It’s not always easy to find someone who can help you determine who is at fault for a failure, a safety issue, or a contractual breach. Ultimately, you want someone who understands the law and has a firm grasp of the concept of engineering and everything pertaining to it. If you need an engineering expert witness or licensed engineers who aid in risk assessments, consider taking these five steps below.
Before reaching out to a litigation economics consulting firm like the Knowles Group for help, it can be worth working through the issues of the case to determine what it is you really need. Find out what the client’s story is and outline the technical facts for each claimed matter. It may surprise you to learn how many unique elements there are in a case and how each of them can determine the type of expert you use. It can also often help to determine the type of structures involved, the failures or issues, and any unique components that stand out.
Upon establishing the facts of the case, you may then be able to narrow down the specialty fields you might require. For example, you may need an engineering expert witness who can work closely with a commercial building expert witness. They might also need to have a firm understanding of a specific type of framework or roofing material that sits at the center of the claim. The more precise you can be, the easier it might be to find the expert you are looking for.
Not every expert witness you call upon will have the capacity to be tied up in a case that takes years to resolve. During the early days of exploring a claim, identify the possible timeframe. For example, the average crown court case can take 525 days from the offense to the case’s conclusion. However, an engineer’s role in that case can be as simple as a brief analysis. Being able to pass this information on to expert witnesses can be helpful in selecting the right ones for your needs.
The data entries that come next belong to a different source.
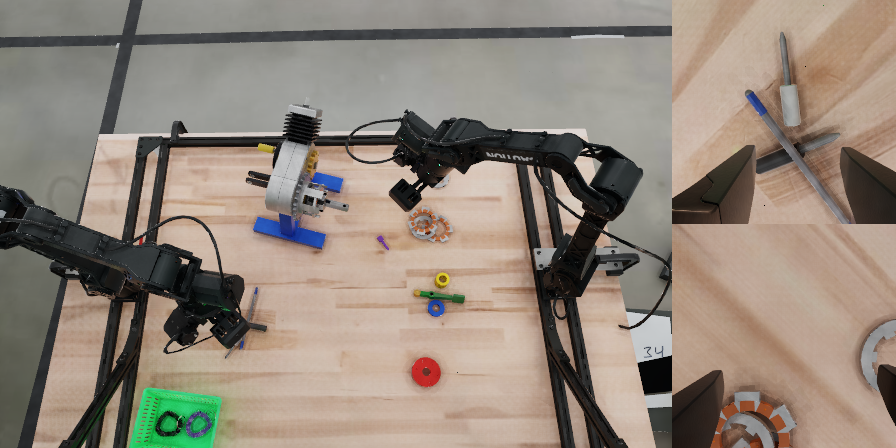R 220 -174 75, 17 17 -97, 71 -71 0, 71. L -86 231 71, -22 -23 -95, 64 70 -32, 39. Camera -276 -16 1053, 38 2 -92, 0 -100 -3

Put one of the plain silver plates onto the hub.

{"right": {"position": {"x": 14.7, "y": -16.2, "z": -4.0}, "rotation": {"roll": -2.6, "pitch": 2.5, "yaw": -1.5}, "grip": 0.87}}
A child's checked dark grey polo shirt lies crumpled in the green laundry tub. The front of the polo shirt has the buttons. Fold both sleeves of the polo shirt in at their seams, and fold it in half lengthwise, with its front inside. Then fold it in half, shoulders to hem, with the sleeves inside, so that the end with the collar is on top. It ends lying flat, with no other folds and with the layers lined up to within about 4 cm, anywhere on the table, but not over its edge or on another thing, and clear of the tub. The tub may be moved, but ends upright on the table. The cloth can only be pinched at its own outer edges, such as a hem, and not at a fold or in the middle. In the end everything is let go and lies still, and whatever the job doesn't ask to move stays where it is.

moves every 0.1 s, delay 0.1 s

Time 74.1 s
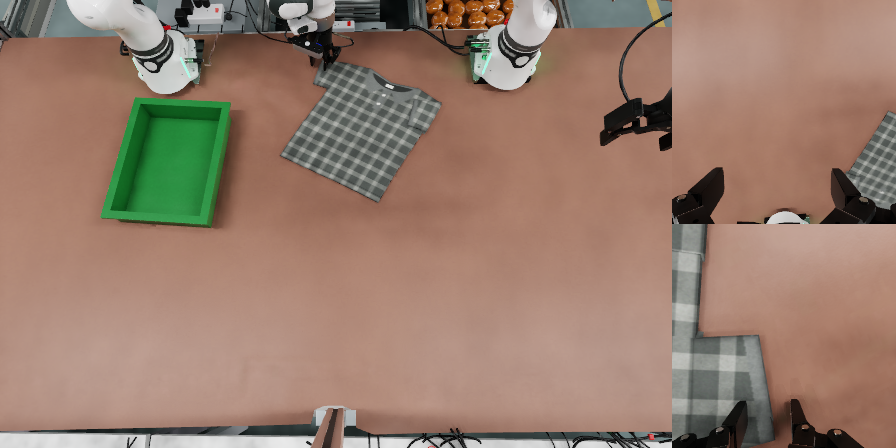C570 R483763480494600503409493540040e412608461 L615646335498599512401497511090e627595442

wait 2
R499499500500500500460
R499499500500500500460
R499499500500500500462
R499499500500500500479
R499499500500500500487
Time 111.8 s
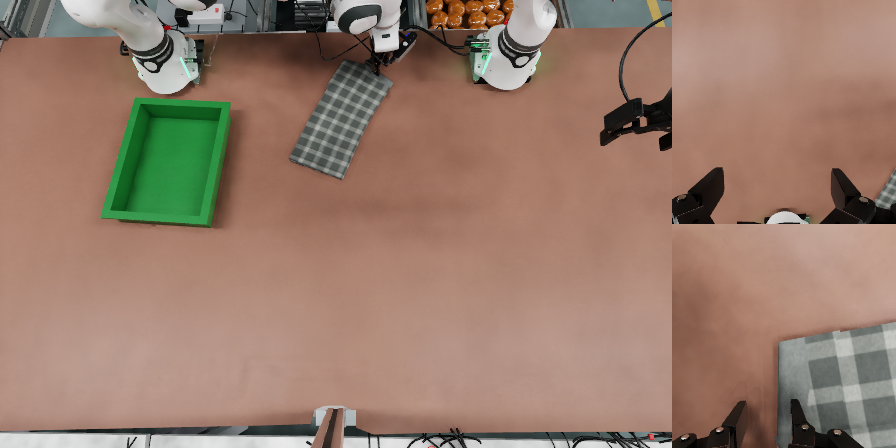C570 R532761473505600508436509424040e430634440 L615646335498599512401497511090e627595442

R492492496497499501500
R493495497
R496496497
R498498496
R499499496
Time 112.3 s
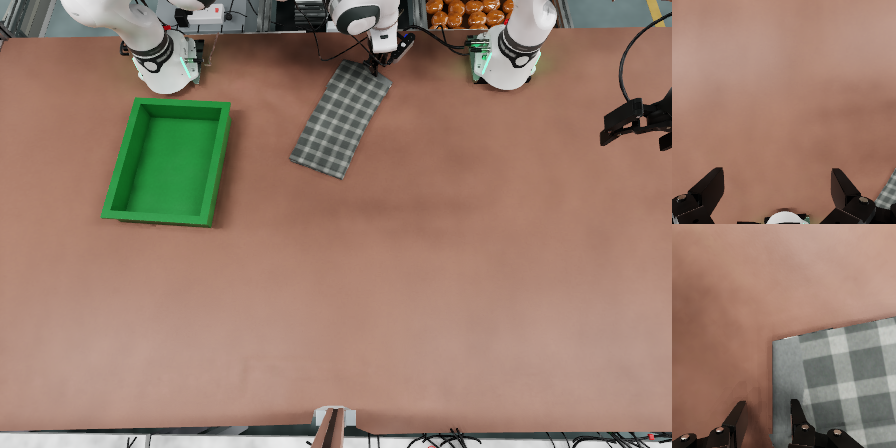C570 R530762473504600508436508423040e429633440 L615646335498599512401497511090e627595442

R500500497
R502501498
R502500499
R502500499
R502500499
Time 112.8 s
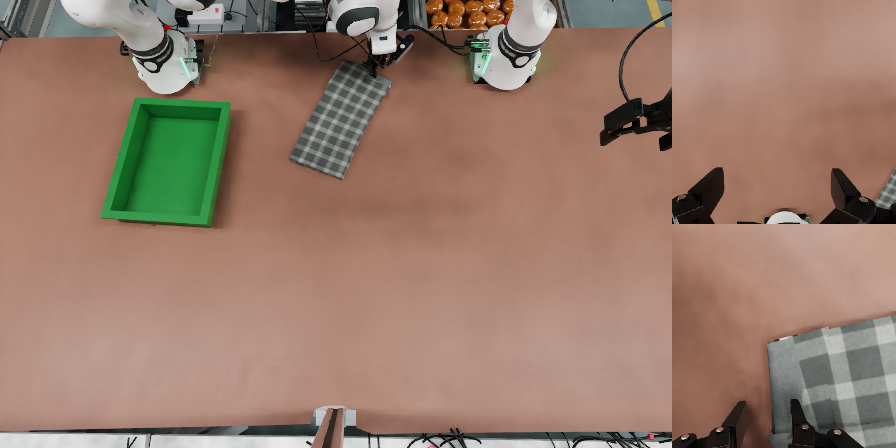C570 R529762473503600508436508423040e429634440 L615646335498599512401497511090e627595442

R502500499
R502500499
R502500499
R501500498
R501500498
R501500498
For judges to approve of an engineering expert witness, they often require that they have a professional engineering license. This license is indicative of years of experience, a high level of education, and adherence to business and ethics codes. This is why experience matters in expert witness testimony. Without this qualification and resulting experience, you may not be able to put together a strong case with as much expert evidence as you may have hoped.
A qualified engineer may be highly skilled in what they do, but it certainly helps if they also have experience giving depositions, putting together technical reports, and providing testimony in a courtroom. It’s at this point you can also learn about their testimony style. The expert may break down the facts into layman terms for a jury or simply discuss what they know from their perspective.
Even if it’s not always that straightforward to find the right engineering expert witness for your case, this information above may help. The more experienced they are with their line of work and court cases, the sounder your case might be.